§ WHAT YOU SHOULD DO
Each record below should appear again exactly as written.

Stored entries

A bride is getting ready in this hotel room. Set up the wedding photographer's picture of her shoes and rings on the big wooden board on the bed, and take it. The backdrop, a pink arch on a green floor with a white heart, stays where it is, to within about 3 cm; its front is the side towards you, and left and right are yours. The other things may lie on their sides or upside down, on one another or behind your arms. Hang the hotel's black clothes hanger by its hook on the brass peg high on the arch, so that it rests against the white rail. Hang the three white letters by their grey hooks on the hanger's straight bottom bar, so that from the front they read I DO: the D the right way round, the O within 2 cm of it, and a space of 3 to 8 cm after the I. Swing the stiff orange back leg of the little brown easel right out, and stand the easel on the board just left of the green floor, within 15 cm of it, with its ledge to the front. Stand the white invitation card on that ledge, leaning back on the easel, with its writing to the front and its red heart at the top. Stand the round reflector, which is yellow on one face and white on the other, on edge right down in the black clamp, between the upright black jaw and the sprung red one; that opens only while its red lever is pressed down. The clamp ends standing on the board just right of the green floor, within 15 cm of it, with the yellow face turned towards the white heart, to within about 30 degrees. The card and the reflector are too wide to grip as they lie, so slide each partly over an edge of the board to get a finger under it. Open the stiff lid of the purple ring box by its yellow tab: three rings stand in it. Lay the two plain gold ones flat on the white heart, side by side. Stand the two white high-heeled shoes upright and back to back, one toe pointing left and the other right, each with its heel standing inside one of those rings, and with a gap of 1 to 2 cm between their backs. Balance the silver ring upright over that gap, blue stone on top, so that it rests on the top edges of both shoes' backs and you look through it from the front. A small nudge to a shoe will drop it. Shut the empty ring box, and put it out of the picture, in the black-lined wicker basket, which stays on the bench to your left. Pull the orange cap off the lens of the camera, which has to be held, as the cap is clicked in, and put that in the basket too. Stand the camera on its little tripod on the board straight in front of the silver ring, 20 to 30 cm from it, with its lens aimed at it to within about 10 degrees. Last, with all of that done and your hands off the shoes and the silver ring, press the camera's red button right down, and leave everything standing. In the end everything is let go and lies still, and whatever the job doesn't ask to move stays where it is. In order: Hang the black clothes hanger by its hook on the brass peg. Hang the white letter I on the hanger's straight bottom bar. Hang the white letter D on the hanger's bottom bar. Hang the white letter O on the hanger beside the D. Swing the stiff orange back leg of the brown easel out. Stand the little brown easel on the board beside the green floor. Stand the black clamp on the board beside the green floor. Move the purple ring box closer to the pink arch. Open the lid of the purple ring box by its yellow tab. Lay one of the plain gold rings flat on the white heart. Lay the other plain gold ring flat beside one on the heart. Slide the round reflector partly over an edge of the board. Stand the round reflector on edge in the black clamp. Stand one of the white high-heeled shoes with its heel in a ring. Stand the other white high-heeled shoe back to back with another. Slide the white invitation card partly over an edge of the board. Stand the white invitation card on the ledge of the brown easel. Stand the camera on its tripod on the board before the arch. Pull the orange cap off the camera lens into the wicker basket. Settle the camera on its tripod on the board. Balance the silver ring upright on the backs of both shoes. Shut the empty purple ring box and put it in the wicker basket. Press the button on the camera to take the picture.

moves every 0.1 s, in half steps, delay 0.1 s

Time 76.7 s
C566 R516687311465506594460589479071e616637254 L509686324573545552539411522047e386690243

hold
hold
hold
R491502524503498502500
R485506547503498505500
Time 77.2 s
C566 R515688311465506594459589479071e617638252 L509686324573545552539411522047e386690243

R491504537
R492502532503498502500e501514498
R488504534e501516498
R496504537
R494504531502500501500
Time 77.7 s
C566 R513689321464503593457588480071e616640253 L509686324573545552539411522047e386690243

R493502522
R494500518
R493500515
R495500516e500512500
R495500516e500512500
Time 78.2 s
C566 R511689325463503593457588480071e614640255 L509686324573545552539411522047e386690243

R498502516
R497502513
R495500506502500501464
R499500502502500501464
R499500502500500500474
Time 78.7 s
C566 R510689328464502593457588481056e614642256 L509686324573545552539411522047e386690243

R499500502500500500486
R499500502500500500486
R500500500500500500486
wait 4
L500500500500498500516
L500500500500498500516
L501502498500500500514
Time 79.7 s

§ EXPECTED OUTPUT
A bride is getting ready in this hotel room. Set up the wedding photographer's picture of her shoes and rings on the big wooden board on the bed, and take it. The backdrop, a pink arch on a green floor with a white heart, stays where it is, to within about 3 cm; its front is the side towards you, and left and right are yours. The other things may lie on their sides or upside down, on one another or behind your arms. Hang the hotel's black clothes hanger by its hook on the brass peg high on the arch, so that it rests against the white rail. Hang the three white letters by their grey hooks on the hanger's straight bottom bar, so that from the front they read I DO: the D the right way round, the O within 2 cm of it, and a space of 3 to 8 cm after the I. Swing the stiff orange back leg of the little brown easel right out, and stand the easel on the board just left of the green floor, within 15 cm of it, with its ledge to the front. Stand the white invitation card on that ledge, leaning back on the easel, with its writing to the front and its red heart at the top. Stand the round reflector, which is yellow on one face and white on the other, on edge right down in the black clamp, between the upright black jaw and the sprung red one; that opens only while its red lever is pressed down. The clamp ends standing on the board just right of the green floor, within 15 cm of it, with the yellow face turned towards the white heart, to within about 30 degrees. The card and the reflector are too wide to grip as they lie, so slide each partly over an edge of the board to get a finger under it. Open the stiff lid of the purple ring box by its yellow tab: three rings stand in it. Lay the two plain gold ones flat on the white heart, side by side. Stand the two white high-heeled shoes upright and back to back, one toe pointing left and the other right, each with its heel standing inside one of those rings, and with a gap of 1 to 2 cm between their backs. Balance the silver ring upright over that gap, blue stone on top, so that it rests on the top edges of both shoes' backs and you look through it from the front. A small nudge to a shoe will drop it. Shut the empty ring box, and put it out of the picture, in the black-lined wicker basket, which stays on the bench to your left. Pull the orange cap off the lens of the camera, which has to be held, as the cap is clicked in, and put that in the basket too. Stand the camera on its little tripod on the board straight in front of the silver ring, 20 to 30 cm from it, with its lens aimed at it to within about 10 degrees. Last, with all of that done and your hands off the shoes and the silver ring, press the camera's red button right down, and leave everything standing. In the end everything is let go and lies still, and whatever the job doesn't ask to move stays where it is. In order: Hang the black clothes hanger by its hook on the brass peg. Hang the white letter I on the hanger's straight bottom bar. Hang the white letter D on the hanger's bottom bar. Hang the white letter O on the hanger beside the D. Swing the stiff orange back leg of the brown easel out. Stand the little brown easel on the board beside the green floor. Stand the black clamp on the board beside the green floor. Move the purple ring box closer to the pink arch. Open the lid of the purple ring box by its yellow tab. Lay one of the plain gold rings flat on the white heart. Lay the other plain gold ring flat beside one on the heart. Slide the round reflector partly over an edge of the board. Stand the round reflector on edge in the black clamp. Stand one of the white high-heeled shoes with its heel in a ring. Stand the other white high-heeled shoe back to back with another. Slide the white invitation card partly over an edge of the board. Stand the white invitation card on the ledge of the brown easel. Stand the camera on its tripod on the board before the arch. Pull the orange cap off the camera lens into the wicker basket. Settle the camera on its tripod on the board. Balance the silver ring upright on the backs of both shoes. Shut the empty purple ring box and put it in the wicker basket. Press the button on the camera to take the picture.

moves every 0.1 s, in half steps, delay 0.1 s

Time 76.7 s
C566 R516687311465506594460589479071e616637254 L509686324573545552539411522047e386690243

hold
hold
hold
R491502524503498502500
R485506547503498505500
Time 77.2 s
C566 R515688311465506594459589479071e617638252 L509686324573545552539411522047e386690243

R491504537
R492502532503498502500e501514498
R488504534e501516498
R496504537
R494504531502500501500
Time 77.7 s
C566 R513689321464503593457588480071e616640253 L509686324573545552539411522047e386690243

R493502522
R494500518
R493500515
R495500516e500512500
R495500516e500512500
Time 78.2 s
C566 R511689325463503593457588480071e614640255 L509686324573545552539411522047e386690243

R498502516
R497502513
R495500506502500501464
R499500502502500501464
R499500502500500500474
Time 78.7 s
C566 R510689328464502593457588481056e614642256 L509686324573545552539411522047e386690243

R499500502500500500486
R499500502500500500486
R500500500500500500486
wait 4
L500500500500498500516
L500500500500498500516
L501502498500500500514
Time 79.7 s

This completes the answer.